EU, UK parliaments summon Facebook chief to explain ‘data breach’, ‘fake news’
BRUSSELS/LONDON: The European Parliament and a British parliamentary committee on Tuesday invited Facebook chief Mark Zuckerberg to speak following revelations that a firm working for Donald Trump’s US presidential campaign harvested data on 50 million users and to answer questions on fake news.
The parliament and the European Commission, the 28-nation EU executive, have already called for an urgent investigation into the scandal.
“We’ve invited Mark Zuckerberg to the European Parliament,” its President Antonio Tajani tweeted.
“Facebook needs to clarify before the representatives of 500 million Europeans that personal data is not being used to manipulate democracy.”
Facebook has faced worldwide criticism over the claims that Cambridge Analytica, the UK data analysis firm hired by Trump’s 2016 campaign, harvested and misused data on 50 million members.
The European Parliament’s Brexit coordinator Guy Verhofstadt, a Belgian former prime minister, also called on the Facebook chief to personally answer the criticisms.
“When is Mark Zuckerberg going to explain what happened with our data?
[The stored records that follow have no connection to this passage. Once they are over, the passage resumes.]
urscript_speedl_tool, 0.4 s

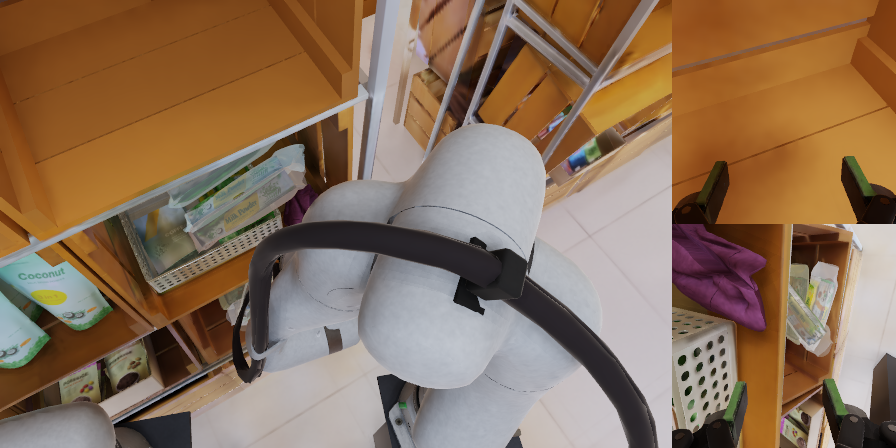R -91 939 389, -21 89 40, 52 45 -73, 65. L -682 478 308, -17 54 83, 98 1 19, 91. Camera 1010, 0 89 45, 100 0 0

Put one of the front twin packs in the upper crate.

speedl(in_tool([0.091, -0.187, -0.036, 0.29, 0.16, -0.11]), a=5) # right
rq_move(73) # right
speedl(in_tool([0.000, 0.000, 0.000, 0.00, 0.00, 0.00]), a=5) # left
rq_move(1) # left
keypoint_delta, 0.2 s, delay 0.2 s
The data breach is an absolute scandal,” tweeted Verhofstadt, who heads the parliament’s liberal group. “The European Parliament must start an investigation.”
The British parliamentary committee summoned Facebook CEO Mark Zuckerberg to answer questions on fake news as authorities step up efforts to determine whether data has been improperly used to influence elections.
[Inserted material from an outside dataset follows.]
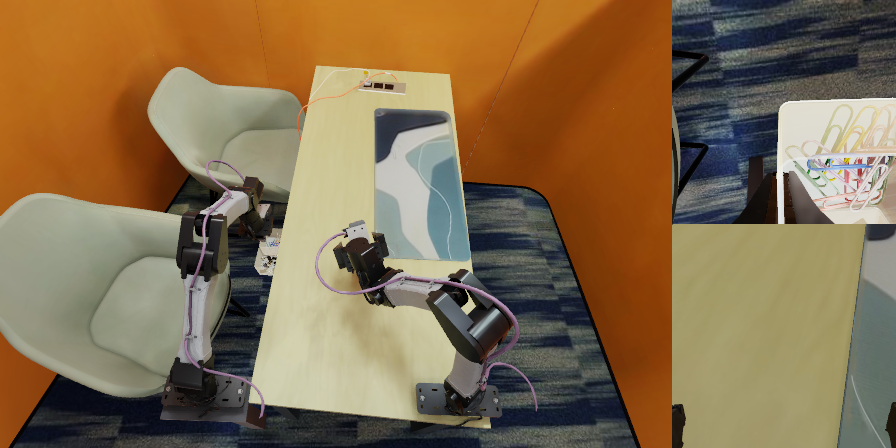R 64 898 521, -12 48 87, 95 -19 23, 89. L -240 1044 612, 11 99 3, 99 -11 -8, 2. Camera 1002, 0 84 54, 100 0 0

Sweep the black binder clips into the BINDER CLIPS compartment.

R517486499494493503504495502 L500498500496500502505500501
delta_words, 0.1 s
The chairman of the UK parliamentary media committee, Damian Collins, said on Tuesday that his group has repeatedly asked Facebook how it uses data and that Facebook officials “have been misleading to the committee.” “It is now time to hear from a senior Facebook executive with the sufficient authority to give an accurate account of this catastrophic failure of process,” Collins wrote in a note addressed directly to Zuckerberg. “Given your commitment at the start of the New Year to ‘fixing’ Facebook, I hope that this representative will be you.”
The request to appear comes as Britain’s information commissioner said she was using all her legal powers to investigate the social media giant and Cambridge Analytica over the alleged misuse of data.
Commissioner Elizabeth Denham is pursuing a warrant to search Cambridge Analytica’s servers. She has also asked Facebook to cease in its efforts to pursue its own audit of Cambridge Analytica’s data use.
“Our advice to Facebook is to back away and let us go in and do our work,” she said.
Cambridge Analytica said it is committed to helping the UK investigation.
However, Denham gave the firm a deadline to produce the information she requested and it failed to meet it, her office said.
Denham said the prime allegation against Cambridge Analytica is that it acquired personal data in an unauthorised way, adding that the data provisions act requires platforms like Facebook to have strong safeguards against misuse of data.
Chris Wylie, who once worked for Cambridge Analytica, was quoted as saying the company used the data to build psychological profiles so voters could be targeted with ads and stories.
The firm found itself in further allegations of wrongdoing. Britain’s Channel 4 used an undercover investigation to record Cambridge Analytica’s chief executive, Alexander Nix, saying that the company could use unorthodox methods to wage successful political campaigns for clients.